Tactile sensing with deep calibration allows robots to grasp objects effectively after an initial visual approach.

A machine-rendered reading of the paper's core claim, the machinery that carries it, and where it could break.

The paper proposes a feedback method for robot grasping that switches to force-torque tactile sensing once contact begins, using a deep learning method called Deep Calibration to correct sensor bias. This approach draws from how humans rely on touch after reaching an object, avoiding the heavy computation of continuous vision. If successful, it shows that tactile data alone can generate the actions needed to complete grasps on a real robot.
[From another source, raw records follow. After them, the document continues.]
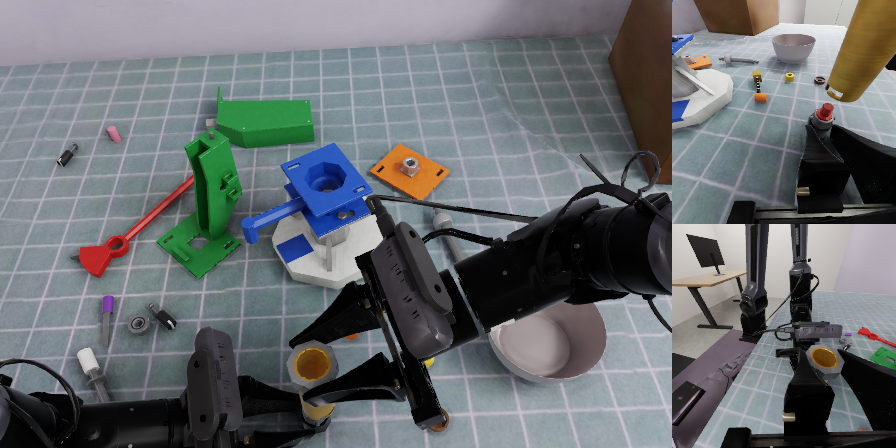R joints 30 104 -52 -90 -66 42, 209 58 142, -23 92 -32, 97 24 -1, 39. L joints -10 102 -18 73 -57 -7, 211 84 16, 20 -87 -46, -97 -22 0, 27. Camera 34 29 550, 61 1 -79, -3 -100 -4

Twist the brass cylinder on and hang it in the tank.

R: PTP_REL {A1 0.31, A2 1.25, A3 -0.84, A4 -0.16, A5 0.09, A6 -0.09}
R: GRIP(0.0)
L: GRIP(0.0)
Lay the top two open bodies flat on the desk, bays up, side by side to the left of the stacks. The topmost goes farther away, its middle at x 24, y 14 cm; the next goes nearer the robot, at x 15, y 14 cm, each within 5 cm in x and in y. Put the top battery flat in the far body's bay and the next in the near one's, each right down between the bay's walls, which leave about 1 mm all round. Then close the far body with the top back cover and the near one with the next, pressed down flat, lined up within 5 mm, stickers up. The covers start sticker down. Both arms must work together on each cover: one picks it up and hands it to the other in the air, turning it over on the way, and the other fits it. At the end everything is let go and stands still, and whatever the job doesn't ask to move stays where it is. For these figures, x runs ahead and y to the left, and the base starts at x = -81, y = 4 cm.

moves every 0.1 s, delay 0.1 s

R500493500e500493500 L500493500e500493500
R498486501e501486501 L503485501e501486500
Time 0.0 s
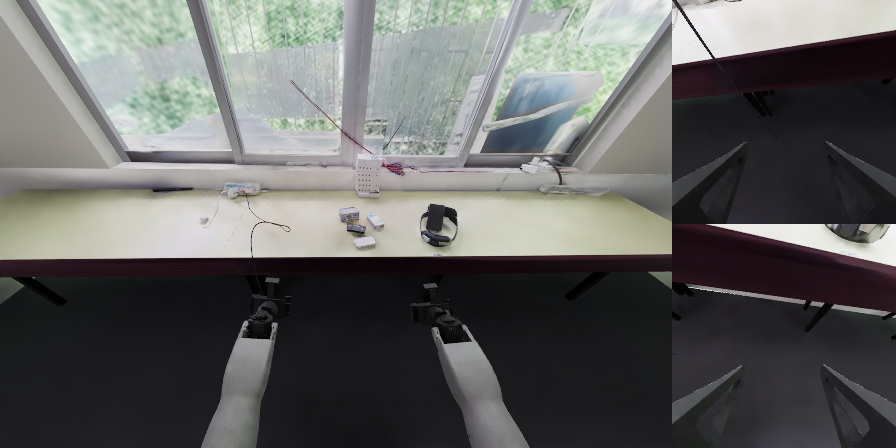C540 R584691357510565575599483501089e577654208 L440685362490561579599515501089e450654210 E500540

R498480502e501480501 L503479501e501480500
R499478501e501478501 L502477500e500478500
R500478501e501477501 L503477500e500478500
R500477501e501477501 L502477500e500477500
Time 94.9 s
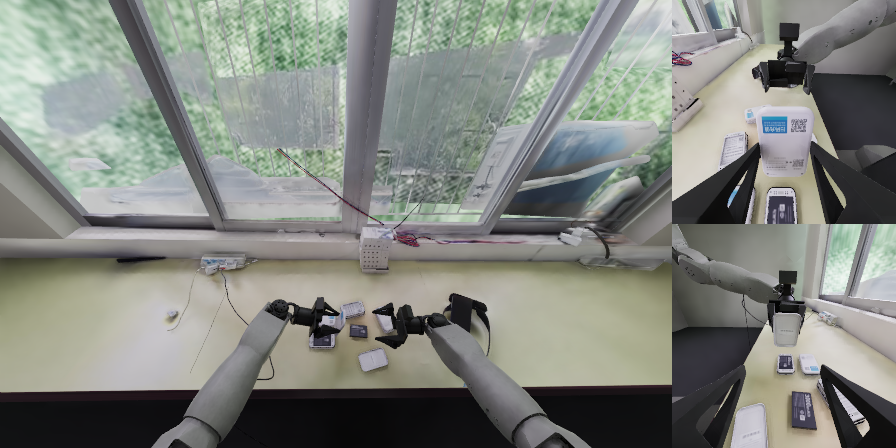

The demonstration on hardware supports replacing vision with tactile feedback for the fine phase of manipulation.

Core claim

The proposed feedback approach using force-torque tactile sensing combined with Deep Calibration eliminates sensor bias and addresses the robot grasping task effectively, as demonstrated on a real robot.

What carries the argument

Deep Calibration, a deep learning framework that removes bias from force-torque tactile sensor data within a feedback loop for grasping.

If this is right

  • Grasping can proceed using only tactile sensing after initial contact without overwhelming visual computation.
  • Sensor bias in tactile readings is eliminated, leading to more reliable action generation.
  • The method works on physical robot hardware for real grasping tasks.
  • Visual perception is limited to gross reaching, with tactile taking over for interaction.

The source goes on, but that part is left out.